First consider irrotational inviscid waves, governed by Laplace's equation in the interior, i.e. $$\nabla^2 \phi = 0$$ where $\phi=\phi(x,z,t)$ is the velocity potential, $z$ is the vertical and $x$ the horizontal direction.

The boundary conditions for water waves, in the absence of viscosity, are

$$ \phi_t+\frac{1}{2}(\nabla\phi)^2 +gz =0;\quad \eta_t+\phi_x\eta_x = \phi_z \quad @z=\eta;$$

where $\eta$ is the free surface displacement, and both boundary conditions are evaluated at the free surface. Finally, we have $\phi_z=0$ at $z=-h$, with $h$ the depth of the water, taken to tend towards infinity. Note, the governing equation is linear, but the boundary conditions are nonlinear, and more strikingly, are evaluated at a dependent variable of the system. The later of which is the reason why these equations are very difficult to solve.

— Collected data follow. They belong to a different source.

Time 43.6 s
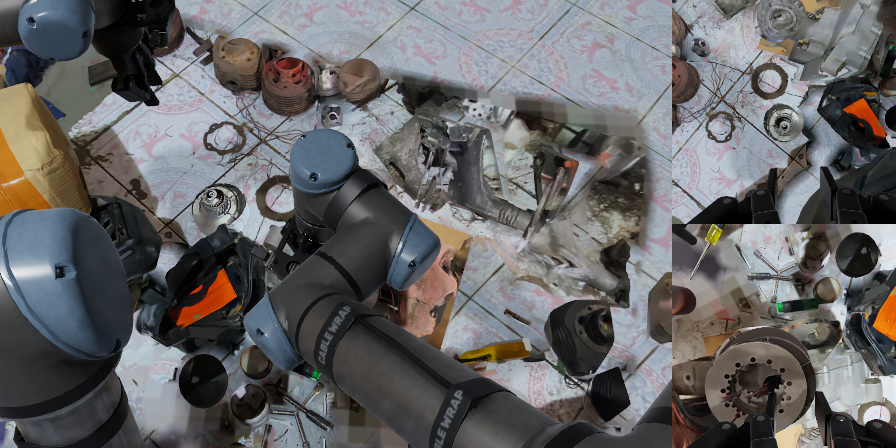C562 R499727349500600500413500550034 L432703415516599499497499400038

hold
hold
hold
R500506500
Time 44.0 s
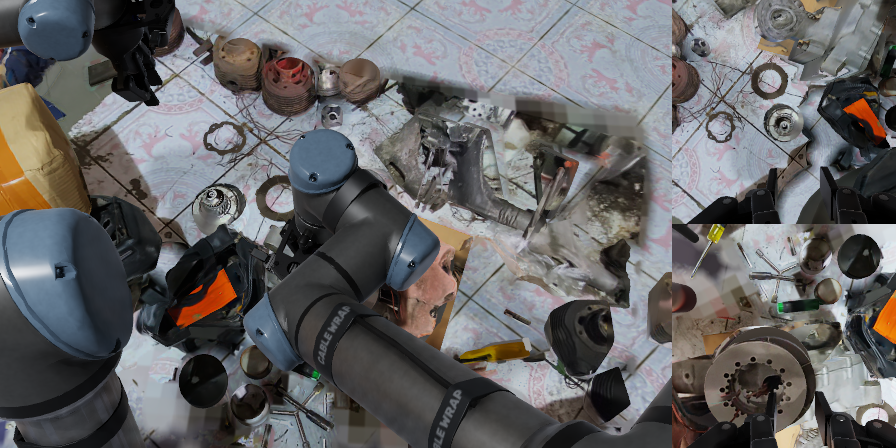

Now, a linear standing wave can be thought of as two oppositely traveling waves of equal amplitude, frequency. Take $\omega$ to be the angular frequency, and $k$ the wavenumber, then it is easy to show that the linearized boundary conditions together with Laplace's equation implies

$$\phi = \frac{a\omega}{k} \cos kx \sin\omega t\ e^{kz}; \quad \eta=a\cos kx \cos \omega t$$

where $\omega=\sqrt{gk}$.

Now, to add viscosity.

The motion described above can exist even with viscosity if we apply the following normal and tangential surface stresses:

$$\vec{F}\cdot \hat{z} =-p +2\mu \frac{\partial v}{\partial y} = -p+2\mu k^2\frac{a\omega}{k}\cos kx \sin \omega t\ e^{kz}$$ and $$\vec{F}\cdot \hat{x} = \mu\left(\frac{\partial v}{\partial x}+\frac{\partial u}{\partial y}\right)= -2\mu k^2 a\frac{\omega}{k} \sin kx \sin \omega t\ e^{kz}$$

with $\mu$ the dynamic viscosity and $(u,v)=(\phi_x,\phi_z)$. Therefore, the work done by these forces, averaged over a wavelength and over a wave period

$$\frac{1}{T}\frac{1}{\lambda} \int_0^T\int_0^{\lambda} \vec{u}\cdot \vec{F} dx =\mu k^2 a^2, $$

where we assume that the wave amplitude varies slowly compared with the frequency of the wave.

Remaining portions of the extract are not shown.